Bölüm 2

18 3 0
                                    

Yüzümdeki ağırlık ile yavaşça gözlerimi araladım. Suratımda duran kitabı alıp masaya geri yerleştirdim. Duvardaki saate baktığımda 16:00'dı. İlk defa bu kadar geç kalkıyordum, anne ve babamın dakik olduğunu daha öncede söylemiştim. Akşam yemeğine 4 saat vardı, bu süreç içerisinde dışarı çıkıp hava alsam iyi olacaktı. Giysilerimle uyuduğum için üzerimi değiştirme gereğide duymamıştım. Odamdan çıkıp salona girdiğimde annemin televizyon izlediğini gördüm. Gözleri bana kaydığında oturduğu koltuktan kalkıp karşıma geçti. ''Seni bu saate kadar uyutan şey nedir?'' Derin bir nefes verdim, yine başlıyorduk. ''Biraz yorgundum.'' Gözlerini bir kaç saniyeliğine yumup tekrar açtı.

''Baban evde olsaydı, bu kadar kolay kurtulamazdın, biliyorsun değil mi?'' Başımı yavaşça olumlu anlamda salladım. ''O zaman benim babandan daha katı olduğumuda biliyorsundur?'' Sorarcasına bana baktı. Normalde babam annemden daha disiplinli ve sertti.
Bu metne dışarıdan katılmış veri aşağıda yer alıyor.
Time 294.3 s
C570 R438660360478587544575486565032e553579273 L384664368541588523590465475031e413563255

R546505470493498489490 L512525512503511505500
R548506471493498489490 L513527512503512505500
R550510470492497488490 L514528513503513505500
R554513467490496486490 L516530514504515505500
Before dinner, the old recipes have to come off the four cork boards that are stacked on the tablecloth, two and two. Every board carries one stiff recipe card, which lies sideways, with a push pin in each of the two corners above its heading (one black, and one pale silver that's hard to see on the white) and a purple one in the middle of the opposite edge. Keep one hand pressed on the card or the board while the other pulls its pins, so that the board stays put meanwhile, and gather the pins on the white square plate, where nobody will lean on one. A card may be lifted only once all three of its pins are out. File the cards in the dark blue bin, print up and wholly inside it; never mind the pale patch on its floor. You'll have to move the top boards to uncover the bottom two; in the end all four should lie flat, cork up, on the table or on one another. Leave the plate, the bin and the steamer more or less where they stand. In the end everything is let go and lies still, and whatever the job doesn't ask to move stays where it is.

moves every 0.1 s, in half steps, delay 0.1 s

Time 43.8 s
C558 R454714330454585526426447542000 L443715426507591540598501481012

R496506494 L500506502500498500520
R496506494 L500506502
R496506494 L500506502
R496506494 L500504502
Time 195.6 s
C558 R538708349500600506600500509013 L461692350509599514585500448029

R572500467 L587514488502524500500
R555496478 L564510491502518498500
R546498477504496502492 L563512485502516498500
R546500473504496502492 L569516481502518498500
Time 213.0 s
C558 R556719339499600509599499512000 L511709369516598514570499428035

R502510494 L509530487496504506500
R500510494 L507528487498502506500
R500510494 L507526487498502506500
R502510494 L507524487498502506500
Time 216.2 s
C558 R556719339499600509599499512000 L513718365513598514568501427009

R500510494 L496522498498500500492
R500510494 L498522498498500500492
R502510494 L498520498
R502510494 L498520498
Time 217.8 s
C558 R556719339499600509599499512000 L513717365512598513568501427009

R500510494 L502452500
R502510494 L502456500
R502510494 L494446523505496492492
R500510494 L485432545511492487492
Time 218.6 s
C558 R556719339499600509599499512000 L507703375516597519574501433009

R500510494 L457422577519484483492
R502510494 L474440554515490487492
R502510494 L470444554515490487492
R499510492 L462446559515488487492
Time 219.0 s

Ancak annemde babamı aratmayacak derecede dakik ve katıydı. Bu yüzden sert davranışlarına alışmıştım. ''İlk defa oluyor anne, cidden çok yorgundum. Bu yüzden geç kalktım, birdaha olmaz.'' Annem derin bir nefes verip koltuğa oturdu. Başını elleri arasına alıp yere odaklandığında bende istifamı bozmadan dikiliyordum.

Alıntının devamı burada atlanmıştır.